Les crabes violonistes décomposent les microplastiques : une solution ou un nouveau risque environnemental ?

Une étude scientifique révèle que l’espèce Leptuca leptodactyla, crabes violonistes microplastiques a la capacité de fragmenter les particules plastiques, facilitant leur entrée dans les niveaux les plus profonds de la chaîne trophique.

Une recherche conjointe dirigée par des spécialistes de l’Université de São Paulo (Brésil) et de l’Université du Salento (Italie) a mis en lumière un phénomène biologique jusqu’à présent peu documenté : l’interaction active des crabes violonistes avec les microplastiques.

Ces crustacés, qui habitent principalement les zones de mangroves, ne se contentent pas d’ingérer ces polluants, mais leurs systèmes digestifs sont capables de les réduire en particules encore plus petites.

L’étude s’est concentrée spécifiquement sur l’espèce Leptuca leptodactyla. Les scientifiques ont observé que ces animaux, en se nourrissant du sédiment, traitent involontairement les microplastiques présents dans l’environnement.
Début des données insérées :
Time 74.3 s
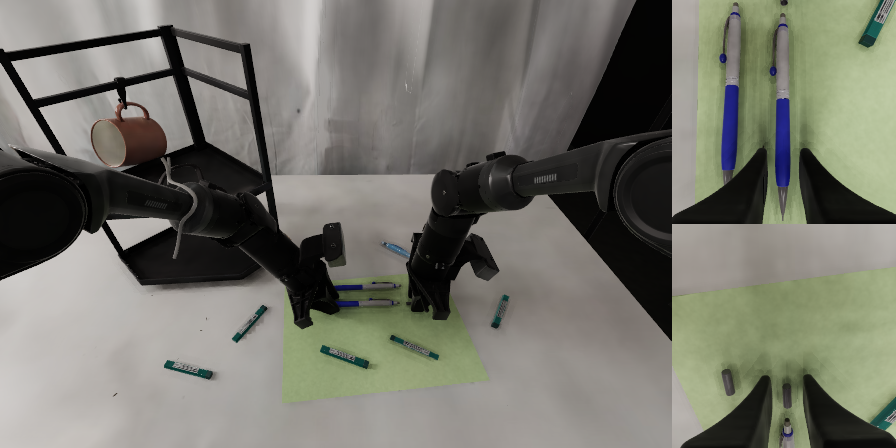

À travers un processus mécanique et chimique dans leur tractus digestif, les crabes violonistes transforment les microplastiques en nanoplastiques, des particules de taille inférieure qui présentent des défis analytiques et écologiques encore plus grands.

Cangrejos violinistas
Crabe violoniste

Le mécanisme de fragmentation biologique des crabes violonistes microplastiques

La capacité de ces crustacés à altérer la structure des polymères réside dans leur complexe morphologie buccale et leur système digestif.

Selon le rapport technique, le processus de broyage mécanique, combiné à l’action des enzymes gastriques, accélère la dégradation physique du matériau synthétique.

Cette découverte est cruciale, car elle démontre que la faune n’est pas seulement une victime passive de la pollution, mais agit comme un agent qui modifie la façon dont le plastique persiste dans l’écosystème.

Les analyses de laboratoire réalisées dans les mangroves brésiliennes ont confirmé que les excréments de ces crustacés contiennent une concentration significative de nanoplastiques après l’ingestion de fragments plus grands. Ce phénomène de « biodégradation mécanique » altère la disponibilité du polluant dans le milieu aquatique.

Une menace pour la sécurité alimentaire marine

Bien que la capacité de décomposition puisse sembler une voie d’élimination, les experts avertissent des conséquences négatives de cette découverte.

En réduisant la taille des plastiques, les crabes violonistes facilitent l’ingestion des microplastiques par des organismes filtreurs et des prédateurs plus petits qui ne pourraient pas consommer des fragments de plus grande envergure.

Ce processus augmente la biodisponibilité des toxiques, permettant aux nanoplastiques de pénétrer dans les tissus cellulaires de diverses espèces marines, ce qui pourrait éventuellement remonter la chaîne trophique jusqu’à atteindre la consommation humaine.

La recherche souligne l’urgence de repenser les stratégies de mitigation des déchets, car l’activité biologique d’espèces comme le crabe violoniste accélère la dispersion de polluants invisibles dans les océans du monde.